3. Install the new version of jOAI (put oai.war in webapps, start Tomcat, etc). Tomcat will unpack the new oai.war file.
Then, to restore the previous settings, indexes and files:
4. Stop tomcat again.
5. In the new webapps/oai/WEB-INF directory, replace the two directories 'repository_settings_and_data' and 'harvester_settings_and_data' with the ones saved from the previous installation.
6. Start Tomcat.
7. Visit the jOAI admin and search pages to confirm that the settings and indexes have been preserved for the data provider and harvester.
Can jOAI be configured to run through an Apache web server (httpd)?
Yes. Running jOAI through an Apache web
server provides additional functionality that is not available through Tomcat
alone. For example, Apache provides robust support for SSL, user authorization
and authentication, access control by IP address, virtual host support, web
logging, URL redirection, and other functionality. By configuring Tomcat to
run through Apache, all of Apache's functionality becomes available. This may
be especially convenient for web administrators who are already familiar with
One of two Apache modules may be used to connect Apache with Tomcat: mod_proxy or mod_jk. Choose one or the other:
- mod_proxy - Information for setting up mod_proxy is provided in the Apache Module mod_proxy documentation, with additional configuration information specific to Tomcat provided in the Tomcat proxy how to documentation (proxyName and proxyPort attributes must be added to the non-SSL and SSL HTTP <Connector> elements in Tomcat's server.xml to ensure that URLs in jOAI and other Web applications that rely on the
ServletRequest.getServerName() and related Java methods will resolve properly when using mod_proxy).
- mod_jk - Information for setting up mod_jk is provided in the Apache Tomcat Connector documentation.
After setting up mod_proxy or mod_jk, a typical configuration scenario would be to use Apache to provide SSL encryption,
user authorization and authentication for all pages that reside in the admin
area of the software (e.g. https://oai.somewhere.edu/oai/admin*), while leaving
all other public jOAI pages open. This scenario provides a relatively secure
way to restrict access to the administrative functions of the software to trusted
users while leaving access to the data provider, search and other public pages
Another scenario might be to restrict access to the software or portions of
the software by requestors IP address.
See the Apache documentation for
a list of available features and configuration information.
Can jOAI be integrated into an existing Web application?
Yes. It is recommended that jOAI be run as a stand-alone Web application, however it is possible to integrate it into an existing Web application. Either the data provider, the harvester or both can be configured. Here is a general outline of how this may be done:
1. Copy the configuration from web.xml:
- All <servlet> elements OAIProviderServlet, OAIHarvesterServlet and action.

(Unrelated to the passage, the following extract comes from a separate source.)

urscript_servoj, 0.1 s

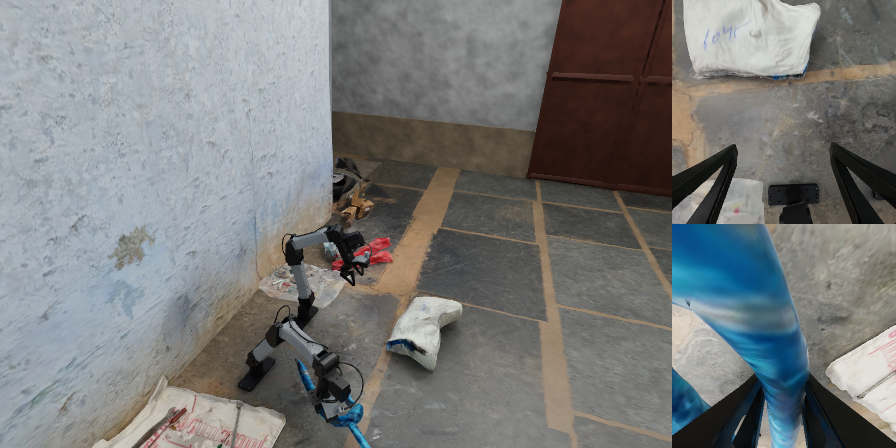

- All <context-param> elements
- All <filter> and <filter-mapping> elements
- All <servlet-mapping> elements
- All <taglib> elements
- Optionally, copy over the <welcome-file-list> and <error-page> elements
2. Copy over files struts-config.xml, users.xml, validation.xml, validator-rules.xml from /WEB-INF to your application.
3. Copy over all JAR files from /WEB-INF/libs (some may not be required)
4. Copy over directories /WEB-INF/classes, /WEB-INF/tlds, /WEB-INF/xsl_files and /WEB-INF/conf. Optionally /WEB-INF/error_pages (if configured in web.xml).
5. Copy over all .jsp, .js and .css files from the root and the /oai_requests, /admin, /docs (optional), /images directories.
- Optionally edit, add and remove jsp and css files as needed. The OAI protocol is handled by the pages found in /oai_requests. Administration is handled by the pages found in /admin. The WEB-INF/struts-config.xml file is used to configure URL paths to the JSP pages that handle them, via the Action.